Ictal-interictal continuum

Invasive brain monitoring has shown that, in patients with aneurysmal SAH, seizures can be recorded from intracortical electrodes without a surface correlate and that seizures are associated with increased metabolic demand.215 In patients with epilepsy, increased regional cerebral blood flow compensates for elevated metabolic demand within seconds. This compensatory response can be delayed in patients with SAH and acute brain injury by up to 10 min, which is possibly related to impaired vasoreactivity. These highly localised seizures are associated with worse functional outcomes at 3 months when compared with seizures that are more widespread, and they probably represent a surrogate marker of neuronal disconnection. Following acute brain injury, the EEG might not only reveal seizures, but also EEG patterns that are clearly abnormal but do not meet classic seizure criteria. Examples of these patterns include rhythmic discharges such as lateralised or generalised periodic discharges, also known as the ictal-interictal continuum. Management of these patterns is controversial216 and invasive brain monitoring supports more aggressive treatment for high-frequency than low-frequency ictal-interictal discharges.217

Conclusion

Despite overall improvements in outcome, aneurysmal SAH continues to have a major public health impact with a mean age of onset in the mid-fifties, leading to many years of reduced quality of life. Active areas of investigation are in the categories of optimising early management approaches, goal-directed haemodynamic and perfusion-guided management, personalised medicine for prognostication, and cerebroprotection.
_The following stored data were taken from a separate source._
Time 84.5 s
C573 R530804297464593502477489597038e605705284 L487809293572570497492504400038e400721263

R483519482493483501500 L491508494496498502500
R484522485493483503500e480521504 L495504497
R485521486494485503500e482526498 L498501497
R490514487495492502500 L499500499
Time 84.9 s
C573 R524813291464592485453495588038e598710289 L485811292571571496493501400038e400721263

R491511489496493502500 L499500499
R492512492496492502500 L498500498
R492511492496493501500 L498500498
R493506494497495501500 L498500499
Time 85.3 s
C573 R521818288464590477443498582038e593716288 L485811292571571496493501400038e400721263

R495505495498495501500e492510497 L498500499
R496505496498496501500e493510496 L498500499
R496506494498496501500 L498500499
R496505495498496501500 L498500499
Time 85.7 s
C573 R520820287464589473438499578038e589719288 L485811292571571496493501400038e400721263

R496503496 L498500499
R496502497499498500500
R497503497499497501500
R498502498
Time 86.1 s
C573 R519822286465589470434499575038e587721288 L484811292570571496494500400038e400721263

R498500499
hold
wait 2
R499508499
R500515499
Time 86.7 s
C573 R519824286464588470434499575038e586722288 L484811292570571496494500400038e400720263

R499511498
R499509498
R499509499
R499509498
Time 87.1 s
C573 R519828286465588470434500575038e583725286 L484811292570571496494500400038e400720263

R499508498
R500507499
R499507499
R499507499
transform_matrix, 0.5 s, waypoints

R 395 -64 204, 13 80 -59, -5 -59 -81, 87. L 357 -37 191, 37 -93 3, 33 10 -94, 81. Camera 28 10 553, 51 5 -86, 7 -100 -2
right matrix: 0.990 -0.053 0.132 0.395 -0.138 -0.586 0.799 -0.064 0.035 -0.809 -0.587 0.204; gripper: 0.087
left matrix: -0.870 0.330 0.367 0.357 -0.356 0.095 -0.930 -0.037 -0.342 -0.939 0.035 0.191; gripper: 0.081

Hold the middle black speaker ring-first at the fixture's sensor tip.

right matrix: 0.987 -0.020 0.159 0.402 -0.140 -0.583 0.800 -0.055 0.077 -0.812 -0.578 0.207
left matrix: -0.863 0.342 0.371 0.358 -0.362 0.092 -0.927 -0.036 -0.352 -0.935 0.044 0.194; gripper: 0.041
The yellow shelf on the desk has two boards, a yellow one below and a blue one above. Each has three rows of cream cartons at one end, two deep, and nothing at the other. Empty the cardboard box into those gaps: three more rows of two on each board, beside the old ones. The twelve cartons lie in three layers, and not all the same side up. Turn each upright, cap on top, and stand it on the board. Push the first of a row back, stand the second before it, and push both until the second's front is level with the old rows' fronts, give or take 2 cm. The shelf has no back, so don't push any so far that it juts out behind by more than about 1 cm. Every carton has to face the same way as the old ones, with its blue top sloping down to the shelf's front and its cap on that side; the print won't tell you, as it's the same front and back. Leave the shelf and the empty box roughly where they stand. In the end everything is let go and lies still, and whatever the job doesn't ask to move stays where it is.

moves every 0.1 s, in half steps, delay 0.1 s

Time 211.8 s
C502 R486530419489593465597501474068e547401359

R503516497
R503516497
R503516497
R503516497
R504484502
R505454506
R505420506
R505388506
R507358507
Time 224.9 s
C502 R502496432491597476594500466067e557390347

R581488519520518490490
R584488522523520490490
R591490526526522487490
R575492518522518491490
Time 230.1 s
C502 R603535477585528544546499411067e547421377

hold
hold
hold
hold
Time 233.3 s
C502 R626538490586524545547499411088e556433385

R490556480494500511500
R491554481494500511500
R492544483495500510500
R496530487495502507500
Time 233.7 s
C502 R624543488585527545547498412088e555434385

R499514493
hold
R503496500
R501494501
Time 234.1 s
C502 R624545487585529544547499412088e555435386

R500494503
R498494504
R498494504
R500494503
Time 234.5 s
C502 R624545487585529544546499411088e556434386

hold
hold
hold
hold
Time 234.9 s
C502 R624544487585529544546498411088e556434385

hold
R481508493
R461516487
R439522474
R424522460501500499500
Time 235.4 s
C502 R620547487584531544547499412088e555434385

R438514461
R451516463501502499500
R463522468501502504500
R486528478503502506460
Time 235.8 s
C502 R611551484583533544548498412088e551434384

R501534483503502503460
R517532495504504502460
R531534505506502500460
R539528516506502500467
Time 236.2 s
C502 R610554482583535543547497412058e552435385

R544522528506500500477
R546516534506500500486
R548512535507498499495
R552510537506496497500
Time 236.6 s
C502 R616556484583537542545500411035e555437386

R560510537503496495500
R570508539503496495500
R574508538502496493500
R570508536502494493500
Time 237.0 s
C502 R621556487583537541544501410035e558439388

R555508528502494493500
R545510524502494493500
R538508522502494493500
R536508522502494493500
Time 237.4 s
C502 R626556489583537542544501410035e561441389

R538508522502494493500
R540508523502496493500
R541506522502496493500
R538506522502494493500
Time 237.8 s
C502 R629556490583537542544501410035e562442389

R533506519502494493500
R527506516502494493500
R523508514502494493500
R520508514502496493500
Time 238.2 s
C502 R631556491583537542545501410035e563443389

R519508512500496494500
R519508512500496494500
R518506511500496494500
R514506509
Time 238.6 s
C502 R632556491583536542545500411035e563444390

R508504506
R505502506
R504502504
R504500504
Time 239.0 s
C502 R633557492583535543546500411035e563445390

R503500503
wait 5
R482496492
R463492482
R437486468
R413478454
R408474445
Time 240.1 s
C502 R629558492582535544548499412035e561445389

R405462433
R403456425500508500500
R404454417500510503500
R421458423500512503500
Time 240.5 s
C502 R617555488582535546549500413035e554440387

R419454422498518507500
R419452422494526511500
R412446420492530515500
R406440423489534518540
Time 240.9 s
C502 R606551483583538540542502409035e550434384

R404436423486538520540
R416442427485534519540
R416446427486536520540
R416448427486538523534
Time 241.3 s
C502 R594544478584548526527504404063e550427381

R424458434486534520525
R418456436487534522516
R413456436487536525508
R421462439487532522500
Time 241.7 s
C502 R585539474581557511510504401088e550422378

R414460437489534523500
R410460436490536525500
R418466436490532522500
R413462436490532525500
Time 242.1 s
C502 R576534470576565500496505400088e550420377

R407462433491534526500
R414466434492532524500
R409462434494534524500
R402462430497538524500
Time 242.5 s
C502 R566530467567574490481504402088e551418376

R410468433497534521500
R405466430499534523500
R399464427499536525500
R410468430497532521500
Search strategy and selection criteria.

We searched SCOPUS, Web of Science, Embase, MEDLINE, Cochrane Central Register of Controlled Trials, and PubMed (Jan 1, 2015–Feb 28, 2021) using the search terms “subarachnoid haemorrhage”, “subarachnoid hemorrhage”, “sub-arachnoid”, and “subarachnoid”. We selected publications in English regarding humans within the past 5 years that were commonly referenced as well as highly regarded older publications. We also searched reference lists of articles identified by this search strategy and selected the relevant articles. Review articles and book chapters are cited to provide readers with further details and references.

Acknowledgments

We thank E Sander Connolly, Chair of Neurosurgery at Columbia University, for providing a critical review and helpful comments for our manuscript. We would like to thank Gloria Willson, Librarian at the Health Sciences Library of Columbia University, for supporting our literature search.

Declaration of interests

JC is a minority shareholder at iCE Neurosystems. JC is supported by grant funding from the US National Institutes of Health (NIH; NS106014, NS112760) and the McDonnell Foundation. SP is supported by grant funding from the NIH (NS113055).